Gravity-aligned frames let pointmaps share a common vertical axis across viewpoints, which reduces the rotational degrees of freedom needed to relate them; the resulting G3T model produces accurate upright pointmaps and camera-to-gravity poses, and the G3T-Long submap pipeline that operates on these predictions delivers significantly higher reconstruction accuracy than camera-centric baselines.

What carries the argument

Gravity Grounded Geometry Transformer (G3T), a model fine-tuned to predict pointmaps and poses directly in gravity-aligned frames.

If this is right

Upright pointmaps share one vertical axis across all views, so only two rotational degrees of freedom remain when aligning them.
G3T produces both the upright pointmaps and the camera-to-gravity pose estimates needed for incremental reconstruction.
G3T-Long, the submap-based pipeline, converts the reduced rotational freedom into measurably higher final accuracy.
The same gravity-aligned output format works for any base model that can be fine-tuned on aligned 3D data.

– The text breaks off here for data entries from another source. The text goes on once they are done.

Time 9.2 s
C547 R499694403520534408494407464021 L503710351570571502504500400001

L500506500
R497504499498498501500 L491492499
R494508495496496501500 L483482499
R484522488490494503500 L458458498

Where Pith is reading between the lines

These are editorial extensions of the paper, not claims the author makes directly.

Coordinate-frame choice becomes a first-class design decision for future feed-forward 3D models, comparable to network architecture.
The method could be combined with IMU or accelerometer data to supply the gravity direction when visual cues are weak.
Scenes with strong but varying gravity (tilted buildings, sloped terrain) may require an adaptive gravity vector per submap rather than a single global direction.

Load-bearing premise

Many real-world scenes contain strong structural cues with a consistent gravity direction that can be exploited by predicting pointmaps in gravity-aligned frames.

What would settle it

Reconstruction accuracy on a test set of scenes lacking consistent gravity direction (for example, underwater footage or microgravity environments) shows no gain or a drop relative to camera-centric baselines.

Figures

Figures reproduced from arXiv: 2605.27372 by Bharath Raj Nagoor Kani, Noah Snavely.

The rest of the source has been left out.